8. King Kong: The Origin of a Cinematic Titan

As with all episodes of this podcast there are spoilers ahead!


I would love for you to join in by watching the film King Kong here.



In early March 1933 the US welcomed Franklin D Roosevelt as their 32nd president. The longest lasting presidency in US history.


That same weekend the original King Kong opened in theatres in New York. The huge ape was a big success and continues to wow audiences almost a century later.


Although I have many dear friends and family members who adore this creature I have never been enraptured by him. I wanted to find two experts who really had love of this film as well as the knowledge and insight that would put the movie into context.


The Experts

Mark Bould is a professor of Film and Literature at the University of West England, Bristol. He has written/edited multiple books on science fiction and the 1933 King Kong is one of his favourite films.


Peter Conolly Smith is an Associate Professor of History at Queens College, CUNY. He specialises in American studies and also considers King Kong as one of his favourite films.



00:00 My reading plans and a big thank you

00:46 Introduction

02:00 Why Mark loves the film

03:40 Why Peter loves the film

06:57 The meaning and relevance of pre-code films

09:25 The great travelling filmmaking adventurers

13:06 The Depression Era as King Kong

19:28 Racism: inherent and the allegory

27:32 The Scottsboro Boys trial

30:28 Beauty and the Beast: the contamination of civilization

36:08 Boyish adventure!

39:04 Groundbreaking special effects

41:53 The humanisation of Kong

43:26 The legacy: Kong, Kaiju and Jurassic Park

50:39 Conclusions

51:10 Recommendations for listeners

52:52 Reading some sci-fi short stories

The shownotes

  • Peter mentions the book The Lost World by Arthur Conan Doyle. The tradition of large creatures in science fiction has a long history. You can read an interesting article about that here.

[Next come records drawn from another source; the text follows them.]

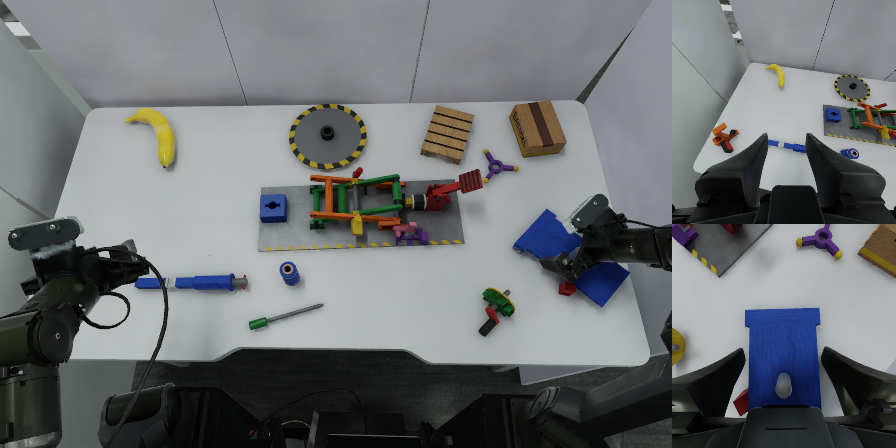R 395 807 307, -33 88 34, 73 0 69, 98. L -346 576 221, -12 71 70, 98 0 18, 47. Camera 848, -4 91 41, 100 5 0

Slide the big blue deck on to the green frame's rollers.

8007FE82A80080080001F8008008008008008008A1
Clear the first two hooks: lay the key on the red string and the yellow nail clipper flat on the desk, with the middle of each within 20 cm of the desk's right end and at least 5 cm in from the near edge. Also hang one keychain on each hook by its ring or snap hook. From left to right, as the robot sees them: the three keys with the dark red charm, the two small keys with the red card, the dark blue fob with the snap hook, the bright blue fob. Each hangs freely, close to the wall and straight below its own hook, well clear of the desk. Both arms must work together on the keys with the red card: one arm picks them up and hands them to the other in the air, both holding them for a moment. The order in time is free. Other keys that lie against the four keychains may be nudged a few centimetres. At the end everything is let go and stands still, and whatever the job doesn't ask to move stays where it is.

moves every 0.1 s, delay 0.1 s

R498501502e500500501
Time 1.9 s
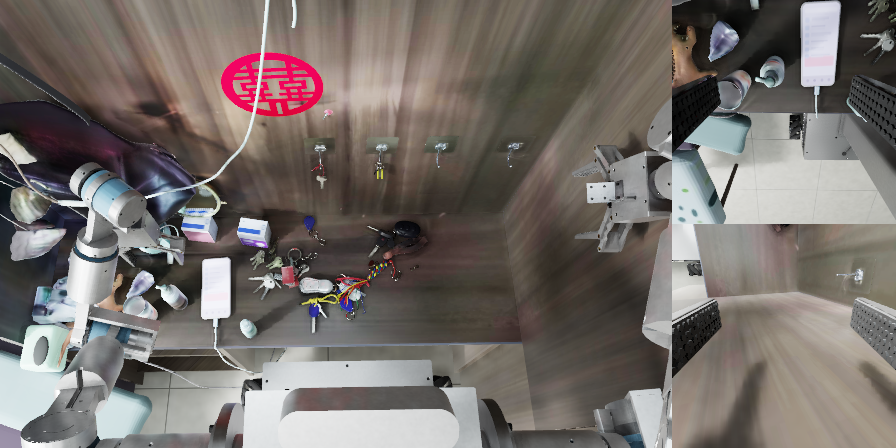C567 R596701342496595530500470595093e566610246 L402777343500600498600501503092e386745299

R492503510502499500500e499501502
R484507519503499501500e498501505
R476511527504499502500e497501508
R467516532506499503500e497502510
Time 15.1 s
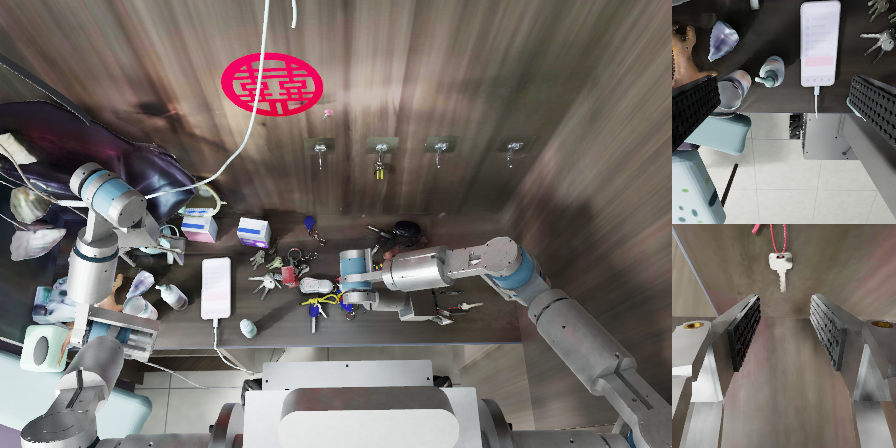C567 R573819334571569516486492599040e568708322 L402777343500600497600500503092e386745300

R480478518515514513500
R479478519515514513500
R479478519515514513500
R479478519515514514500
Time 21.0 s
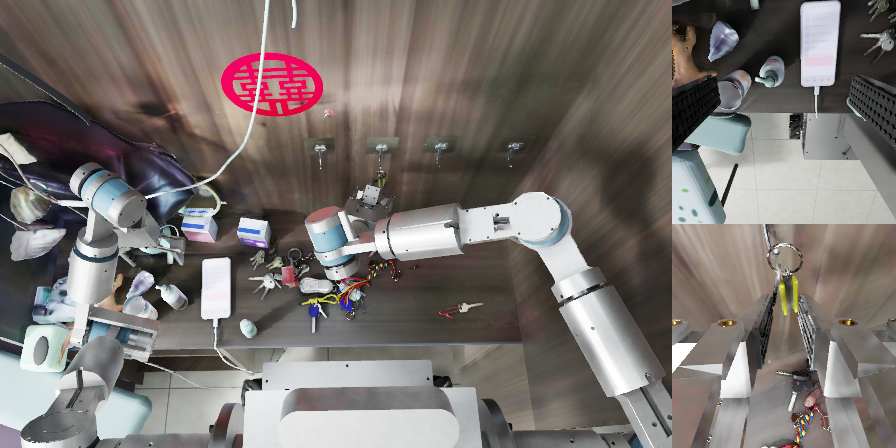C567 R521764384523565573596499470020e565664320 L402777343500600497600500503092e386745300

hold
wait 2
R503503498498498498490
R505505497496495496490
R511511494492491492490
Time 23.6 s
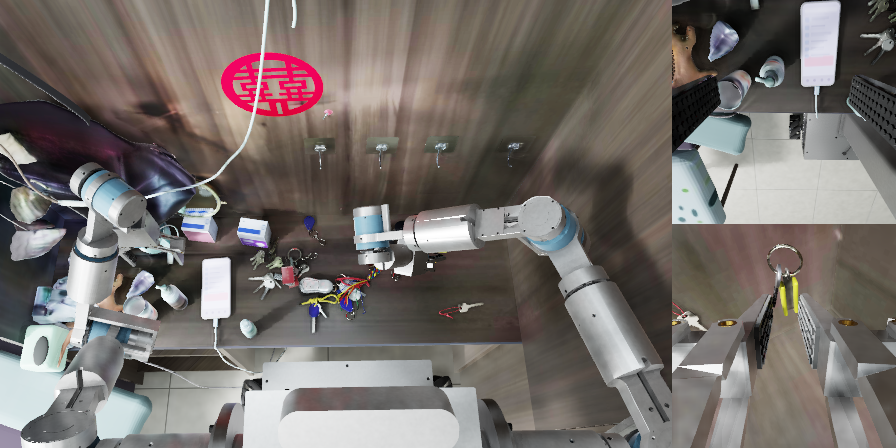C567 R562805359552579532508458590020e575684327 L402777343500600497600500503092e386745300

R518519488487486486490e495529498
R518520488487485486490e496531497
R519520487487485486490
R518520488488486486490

  • This is the image that Peter refers to in his telling of why he loved King Kong.

  • This is the Wikipedia page on the Hays Code.

  • You can learn more about Merian C Cooper here and Ernest Schoedsack here. NPR have an episode on them form their Weekend Edition Sunday show here.

  • The ethnographic documentaries that Mark mentions are Grass and Chang.

  • Ruth Rose is screenwriter of King Kong who married Schoedsack. You can learn a bit about her here.

  • Radio City Music Hall is part of Rockefeller Centre in Manhattan, New York. It opened at the end of 1932 just a few months before the release of King Kong. You can learn more about it here.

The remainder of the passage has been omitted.